Rencana itu dibahas dalam rapat koordinasi yang dipimpin Bupati Kudus Sam’ani Intakoris di Pendapa Belakang Kabupaten Kudus belum lama ini. Sejumlah organisasi perangkat daerah (OPD) terkait turut dilibatkan untuk menyusun langkah percepatan pengadaan lahan dan arah pengelolaan sampah ke depan.
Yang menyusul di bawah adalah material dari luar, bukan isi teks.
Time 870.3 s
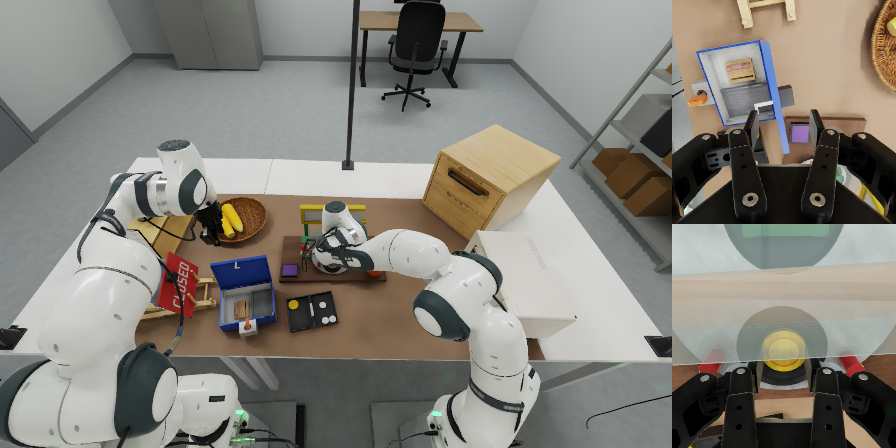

Dalam rapat tersebut dibahas kebutuhan lahan tambahan, skema pengelolaan sampah, hingga pengembangan TPA Tanjungrejo yang saat ini menghadapi keterbatasan daya tampung. Perluasan kawasan dinilai menjadi salah satu solusi agar pengelolaan residu dapat dilakukan menggunakan sistem sanitary landfill yang lebih aman bagi lingkungan.
Bupati Kudus Sam’ani Intakoris mengatakan persoalan sampah tidak lagi dapat ditangani dengan pola konvensional. Menurutnya, diperlukan langkah jangka panjang agar kapasitas pengelolaan sampah mampu mengimbangi kebutuhan masyarakat.
“Persoalan sampah harus ditangani secara serius dan berkelanjutan. Karena itu, kami mematangkan rencana pengadaan serta perluasan lahan TPA dan TPST Tanjungrejo agar pengelolaan sampah di Kabupaten Kudus semakin baik, memenuhi kaidah lingkungan, dan mampu melayani kebutuhan masyarakat dalam jangka panjang,” ujar Sam’ani.
Baca juga : Sensus Ekonomi di Kudus Tersendat, Petugas Sulit Temui Warga
Selain memperluas lahan, lanjutnya, Pemkab Kudus juga terus mendorong pengembangan Tempat Pengolahan Sampah Terpadu (TPST). Upaya tersebut diharapkan dapat mengurangi volume sampah yang berakhir di TPA sekaligus meningkatkan efektivitas pengelolaan sampah.
Sam’ani menyebut pemerintah daerah juga membuka peluang kerja sama dengan pemerintah pusat maupun investor untuk mengembangkan teknologi pengolahan sampah. Menurutnya, kolaborasi lintas pihak menjadi salah satu kunci dalam mewujudkan sistem pengelolaan sampah yang lebih modern.
“Kami membuka ruang kolaborasi dengan berbagai pihak. Pemerintah pusat, dunia usaha, maupun investor memiliki peran penting dalam menghadirkan sistem pengelolaan sampah yang modern dan berkelanjutan. Namun, pemerintah daerah tetap harus menyiapkan lahan sebagai bentuk komitmen terhadap penyelesaian persoalan sampah,” katanya.
Di sisi lain, pemerintah tetap menaruh perhatian pada upaya pengurangan sampah sejak dari sumbernya. Edukasi kepada masyarakat dan penguatan budaya memilah sampah di lingkungan permukiman akan terus ditingkatkan.
“Melalui berbagai langkah tersebut, semoga pengelolaan sampah dapat berlangsung lebih efektif. Selain mengurangi risiko pencemaran lingkungan, upaya itu juga diharapkan mampu mewujudkan Kabupaten Kudus yang bersih, sehat, dan berkelanjutan,” harapnya.